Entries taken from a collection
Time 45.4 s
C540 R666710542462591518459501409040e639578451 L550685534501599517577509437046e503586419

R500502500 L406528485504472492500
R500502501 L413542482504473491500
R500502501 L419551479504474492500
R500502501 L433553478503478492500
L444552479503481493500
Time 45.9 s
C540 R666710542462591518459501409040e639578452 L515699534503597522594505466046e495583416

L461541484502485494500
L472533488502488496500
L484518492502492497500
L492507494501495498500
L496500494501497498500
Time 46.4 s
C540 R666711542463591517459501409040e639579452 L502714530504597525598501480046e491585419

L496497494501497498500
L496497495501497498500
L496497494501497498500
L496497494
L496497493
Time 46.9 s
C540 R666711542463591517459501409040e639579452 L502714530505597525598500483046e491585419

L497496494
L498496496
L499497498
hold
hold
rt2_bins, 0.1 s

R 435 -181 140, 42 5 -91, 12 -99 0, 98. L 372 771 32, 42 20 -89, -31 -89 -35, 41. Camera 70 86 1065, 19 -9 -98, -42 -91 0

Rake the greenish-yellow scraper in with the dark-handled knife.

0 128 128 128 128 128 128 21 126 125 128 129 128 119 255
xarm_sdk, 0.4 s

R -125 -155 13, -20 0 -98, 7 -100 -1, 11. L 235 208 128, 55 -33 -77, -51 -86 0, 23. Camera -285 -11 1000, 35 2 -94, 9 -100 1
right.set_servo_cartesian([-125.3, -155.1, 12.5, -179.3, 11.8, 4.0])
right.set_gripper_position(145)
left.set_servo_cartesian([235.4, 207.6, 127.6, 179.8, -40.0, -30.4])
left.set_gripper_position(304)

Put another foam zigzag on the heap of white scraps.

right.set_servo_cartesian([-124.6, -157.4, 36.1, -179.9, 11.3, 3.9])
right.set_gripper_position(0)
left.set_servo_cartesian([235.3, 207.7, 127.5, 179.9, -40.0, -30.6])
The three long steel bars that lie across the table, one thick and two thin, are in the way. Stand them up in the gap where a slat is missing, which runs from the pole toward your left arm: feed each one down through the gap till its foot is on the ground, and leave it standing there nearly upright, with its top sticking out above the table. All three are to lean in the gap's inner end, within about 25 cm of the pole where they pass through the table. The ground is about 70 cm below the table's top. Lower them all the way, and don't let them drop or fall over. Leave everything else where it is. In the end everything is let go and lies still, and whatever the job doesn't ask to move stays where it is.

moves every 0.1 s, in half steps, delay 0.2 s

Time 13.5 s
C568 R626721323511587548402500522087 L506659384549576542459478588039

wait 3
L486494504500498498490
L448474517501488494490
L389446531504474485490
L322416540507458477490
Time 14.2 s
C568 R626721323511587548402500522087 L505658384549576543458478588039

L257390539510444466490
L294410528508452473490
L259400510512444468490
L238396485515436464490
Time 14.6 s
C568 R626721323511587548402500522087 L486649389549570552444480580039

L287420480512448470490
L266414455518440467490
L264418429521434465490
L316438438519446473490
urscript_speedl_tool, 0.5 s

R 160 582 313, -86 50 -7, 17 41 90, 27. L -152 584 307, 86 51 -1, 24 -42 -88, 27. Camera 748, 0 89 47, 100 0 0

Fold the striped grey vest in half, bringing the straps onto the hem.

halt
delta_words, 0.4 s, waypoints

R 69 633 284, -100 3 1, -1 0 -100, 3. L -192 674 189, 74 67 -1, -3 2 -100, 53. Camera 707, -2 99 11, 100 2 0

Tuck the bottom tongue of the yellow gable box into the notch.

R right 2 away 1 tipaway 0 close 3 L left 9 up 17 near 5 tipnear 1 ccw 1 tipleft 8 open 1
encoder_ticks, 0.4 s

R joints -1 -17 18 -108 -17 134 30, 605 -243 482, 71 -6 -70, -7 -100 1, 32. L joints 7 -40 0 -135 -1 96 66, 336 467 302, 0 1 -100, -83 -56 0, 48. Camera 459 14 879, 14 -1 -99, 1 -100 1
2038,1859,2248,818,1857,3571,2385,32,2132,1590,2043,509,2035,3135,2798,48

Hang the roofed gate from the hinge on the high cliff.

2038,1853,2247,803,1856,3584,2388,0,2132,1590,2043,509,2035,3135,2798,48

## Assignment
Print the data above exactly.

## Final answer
Time 45.4 s
C540 R666710542462591518459501409040e639578451 L550685534501599517577509437046e503586419

R500502500 L406528485504472492500
R500502501 L413542482504473491500
R500502501 L419551479504474492500
R500502501 L433553478503478492500
L444552479503481493500
Time 45.9 s
C540 R666710542462591518459501409040e639578452 L515699534503597522594505466046e495583416

L461541484502485494500
L472533488502488496500
L484518492502492497500
L492507494501495498500
L496500494501497498500
Time 46.4 s
C540 R666711542463591517459501409040e639579452 L502714530504597525598501480046e491585419

L496497494501497498500
L496497495501497498500
L496497494501497498500
L496497494
L496497493
Time 46.9 s
C540 R666711542463591517459501409040e639579452 L502714530505597525598500483046e491585419

L497496494
L498496496
L499497498
hold
hold
rt2_bins, 0.1 s

R 435 -181 140, 42 5 -91, 12 -99 0, 98. L 372 771 32, 42 20 -89, -31 -89 -35, 41. Camera 70 86 1065, 19 -9 -98, -42 -91 0

Rake the greenish-yellow scraper in with the dark-handled knife.

0 128 128 128 128 128 128 21 126 125 128 129 128 119 255
xarm_sdk, 0.4 s

R -125 -155 13, -20 0 -98, 7 -100 -1, 11. L 235 208 128, 55 -33 -77, -51 -86 0, 23. Camera -285 -11 1000, 35 2 -94, 9 -100 1
right.set_servo_cartesian([-125.3, -155.1, 12.5, -179.3, 11.8, 4.0])
right.set_gripper_position(145)
left.set_servo_cartesian([235.4, 207.6, 127.6, 179.8, -40.0, -30.4])
left.set_gripper_position(304)

Put another foam zigzag on the heap of white scraps.

right.set_servo_cartesian([-124.6, -157.4, 36.1, -179.9, 11.3, 3.9])
right.set_gripper_position(0)
left.set_servo_cartesian([235.3, 207.7, 127.5, 179.9, -40.0, -30.6])
The three long steel bars that lie across the table, one thick and two thin, are in the way. Stand them up in the gap where a slat is missing, which runs from the pole toward your left arm: feed each one down through the gap till its foot is on the ground, and leave it standing there nearly upright, with its top sticking out above the table. All three are to lean in the gap's inner end, within about 25 cm of the pole where they pass through the table. The ground is about 70 cm below the table's top. Lower them all the way, and don't let them drop or fall over. Leave everything else where it is. In the end everything is let go and lies still, and whatever the job doesn't ask to move stays where it is.

moves every 0.1 s, in half steps, delay 0.2 s

Time 13.5 s
C568 R626721323511587548402500522087 L506659384549576542459478588039

wait 3
L486494504500498498490
L448474517501488494490
L389446531504474485490
L322416540507458477490
Time 14.2 s
C568 R626721323511587548402500522087 L505658384549576543458478588039

L257390539510444466490
L294410528508452473490
L259400510512444468490
L238396485515436464490
Time 14.6 s
C568 R626721323511587548402500522087 L486649389549570552444480580039

L287420480512448470490
L266414455518440467490
L264418429521434465490
L316438438519446473490
urscript_speedl_tool, 0.5 s

R 160 582 313, -86 50 -7, 17 41 90, 27. L -152 584 307, 86 51 -1, 24 -42 -88, 27. Camera 748, 0 89 47, 100 0 0

Fold the striped grey vest in half, bringing the straps onto the hem.

halt
delta_words, 0.4 s, waypoints

R 69 633 284, -100 3 1, -1 0 -100, 3. L -192 674 189, 74 67 -1, -3 2 -100, 53. Camera 707, -2 99 11, 100 2 0

Tuck the bottom tongue of the yellow gable box into the notch.

R right 2 away 1 tipaway 0 close 3 L left 9 up 17 near 5 tipnear 1 ccw 1 tipleft 8 open 1
encoder_ticks, 0.4 s

R joints -1 -17 18 -108 -17 134 30, 605 -243 482, 71 -6 -70, -7 -100 1, 32. L joints 7 -40 0 -135 -1 96 66, 336 467 302, 0 1 -100, -83 -56 0, 48. Camera 459 14 879, 14 -1 -99, 1 -100 1
2038,1859,2248,818,1857,3571,2385,32,2132,1590,2043,509,2035,3135,2798,48

Hang the roofed gate from the hinge on the high cliff.

2038,1853,2247,803,1856,3584,2388,0,2132,1590,2043,509,2035,3135,2798,48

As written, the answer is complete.